Вслед за обладателем белой папахи из машины выскочил сын Гулназар-ага.

— Здравствуй, отец! Куда держишь путь? — осведомился он, здороваясь.

— Мой путь известен! Вот вы куда? Как овцы?

— Отары сразу повернули назад. Сейчас уже, верно, приближаются к месту. Спасибо буровикам! Это они вовремя подсобили! — сообщил зоотехник.

— А если так, куда спешите? — старый чабан подозрительно уставился на заведующего фермой. «Вместо того, чтобы в такую погоду быть при деле, носится по пустыне, ищет заблудившегося старого чабана Гулназара».

Старику уже мерещилось, как по Каракумам распространяется молва об этом постыдном для него случае.

Заведующий фермой, уловивший недовольные нотки в голосе чабана, сразу смекнул, в чём тут дело.

— Не думай, Гулназар-ага, — начал он, — что я по своей воле отлучился от поста.

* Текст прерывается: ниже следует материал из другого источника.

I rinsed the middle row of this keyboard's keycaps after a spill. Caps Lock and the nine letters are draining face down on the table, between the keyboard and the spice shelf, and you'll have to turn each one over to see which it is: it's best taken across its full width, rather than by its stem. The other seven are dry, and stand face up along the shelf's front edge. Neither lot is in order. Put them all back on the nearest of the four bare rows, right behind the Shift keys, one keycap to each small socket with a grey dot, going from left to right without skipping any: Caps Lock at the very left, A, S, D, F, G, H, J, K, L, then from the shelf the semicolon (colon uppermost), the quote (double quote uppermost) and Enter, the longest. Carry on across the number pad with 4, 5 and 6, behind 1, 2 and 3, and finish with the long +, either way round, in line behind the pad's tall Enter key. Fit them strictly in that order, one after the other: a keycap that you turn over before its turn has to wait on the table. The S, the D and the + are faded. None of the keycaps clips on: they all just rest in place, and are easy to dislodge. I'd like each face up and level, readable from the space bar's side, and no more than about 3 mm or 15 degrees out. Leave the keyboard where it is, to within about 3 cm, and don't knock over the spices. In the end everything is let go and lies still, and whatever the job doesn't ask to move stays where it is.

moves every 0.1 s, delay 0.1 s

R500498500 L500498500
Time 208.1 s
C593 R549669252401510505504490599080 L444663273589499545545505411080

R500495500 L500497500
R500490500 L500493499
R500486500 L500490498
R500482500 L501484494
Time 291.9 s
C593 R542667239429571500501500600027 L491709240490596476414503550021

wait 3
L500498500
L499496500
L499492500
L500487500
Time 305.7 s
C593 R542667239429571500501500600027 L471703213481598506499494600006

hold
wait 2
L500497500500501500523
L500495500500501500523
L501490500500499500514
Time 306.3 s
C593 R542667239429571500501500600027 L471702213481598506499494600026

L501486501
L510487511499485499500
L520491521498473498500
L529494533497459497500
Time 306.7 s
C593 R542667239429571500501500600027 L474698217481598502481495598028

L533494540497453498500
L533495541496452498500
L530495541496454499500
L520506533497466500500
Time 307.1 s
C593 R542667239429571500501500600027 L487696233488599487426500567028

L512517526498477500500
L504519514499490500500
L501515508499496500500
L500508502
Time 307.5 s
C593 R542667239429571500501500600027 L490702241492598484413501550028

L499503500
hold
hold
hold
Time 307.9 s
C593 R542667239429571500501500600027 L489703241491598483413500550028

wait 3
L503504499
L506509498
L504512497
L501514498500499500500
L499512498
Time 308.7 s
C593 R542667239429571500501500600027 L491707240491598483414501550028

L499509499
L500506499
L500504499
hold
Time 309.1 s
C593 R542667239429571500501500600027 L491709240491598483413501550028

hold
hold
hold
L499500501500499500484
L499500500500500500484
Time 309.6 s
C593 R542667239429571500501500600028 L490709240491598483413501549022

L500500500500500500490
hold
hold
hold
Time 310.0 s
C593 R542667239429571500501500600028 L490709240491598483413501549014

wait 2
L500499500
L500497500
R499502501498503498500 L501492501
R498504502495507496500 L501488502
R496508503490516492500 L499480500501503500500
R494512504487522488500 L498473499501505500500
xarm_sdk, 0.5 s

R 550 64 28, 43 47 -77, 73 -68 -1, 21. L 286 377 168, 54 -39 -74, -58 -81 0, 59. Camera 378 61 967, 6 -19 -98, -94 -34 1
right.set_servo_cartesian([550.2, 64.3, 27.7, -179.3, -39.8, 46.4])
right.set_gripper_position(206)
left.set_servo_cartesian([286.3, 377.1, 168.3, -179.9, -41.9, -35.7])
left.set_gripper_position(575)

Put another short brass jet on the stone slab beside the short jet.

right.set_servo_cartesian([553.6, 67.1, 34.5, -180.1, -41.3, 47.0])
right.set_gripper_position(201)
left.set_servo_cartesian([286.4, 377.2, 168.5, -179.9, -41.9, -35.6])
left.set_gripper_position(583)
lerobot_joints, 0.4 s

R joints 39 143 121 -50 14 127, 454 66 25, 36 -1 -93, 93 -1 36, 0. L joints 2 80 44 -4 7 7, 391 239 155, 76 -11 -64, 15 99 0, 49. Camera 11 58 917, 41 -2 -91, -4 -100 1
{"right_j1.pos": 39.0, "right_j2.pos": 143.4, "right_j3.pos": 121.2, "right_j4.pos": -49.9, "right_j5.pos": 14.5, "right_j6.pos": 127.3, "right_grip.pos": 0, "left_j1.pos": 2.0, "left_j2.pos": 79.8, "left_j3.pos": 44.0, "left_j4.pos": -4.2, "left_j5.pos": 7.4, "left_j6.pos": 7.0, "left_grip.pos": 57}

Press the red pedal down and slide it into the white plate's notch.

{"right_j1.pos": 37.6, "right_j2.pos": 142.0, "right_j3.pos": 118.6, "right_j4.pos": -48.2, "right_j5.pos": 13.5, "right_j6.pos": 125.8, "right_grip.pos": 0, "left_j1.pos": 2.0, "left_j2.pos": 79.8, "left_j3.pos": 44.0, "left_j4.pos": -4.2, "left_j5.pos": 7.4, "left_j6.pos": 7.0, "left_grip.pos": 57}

Так решили чабаны и буровики. Съезди, мол, в аул да по пути захвати Гулназара-ага…

— Откуда ты начал путь?

— От длинных хребтов.

— Ты бы мог ехать не таким окольным путём.

— Сейчас я тебе всё объясню. Путь этот — тоже плод коллективных раздумий. Сперва мы вспомнили, в какое время тебя проводили. Затем рассчитали, где и когда тебя могла настигнуть буря. По нашим расчётам вышло — возле Красивых пастбищ. Верно?

— Да-а..

— Затем обмозговали твой обратный путь, наперерез отарам…

Гулназар-ага слушал, а на душе у него всё теплело и теплело. Ему казалось, что в сердце засветилась радуга, которая своим благодатным сиянием обнажила всю тщету и мелочность недавних опасений, как бы не поползла о кем недобрая молва.

— Верблюда оставим сыну. А мы с тобой поедем в село, — решительно сказал заведующий фермой.

— Но вы же сами рассчитали — мне не в ту сторону… Ты поезжай в село. А мы с сыном поместимся на моём мохнатом «В-4», — кивнул старик на верблюдицу.

Сын в это время разглядывал чёрную яму, мятый снег вокруг неё и догадался, что здесь произошло. «Вот почему он не разжёг костра, — соображал он. — Домой бы ему сейчас».

То же самое думал и зоотехник. Он тоже обратил внимание на яму. Но оба знали, что нет на свете силы, которая заставит старого чабана свернуть с пути, так верно рассчитанного его друзьями.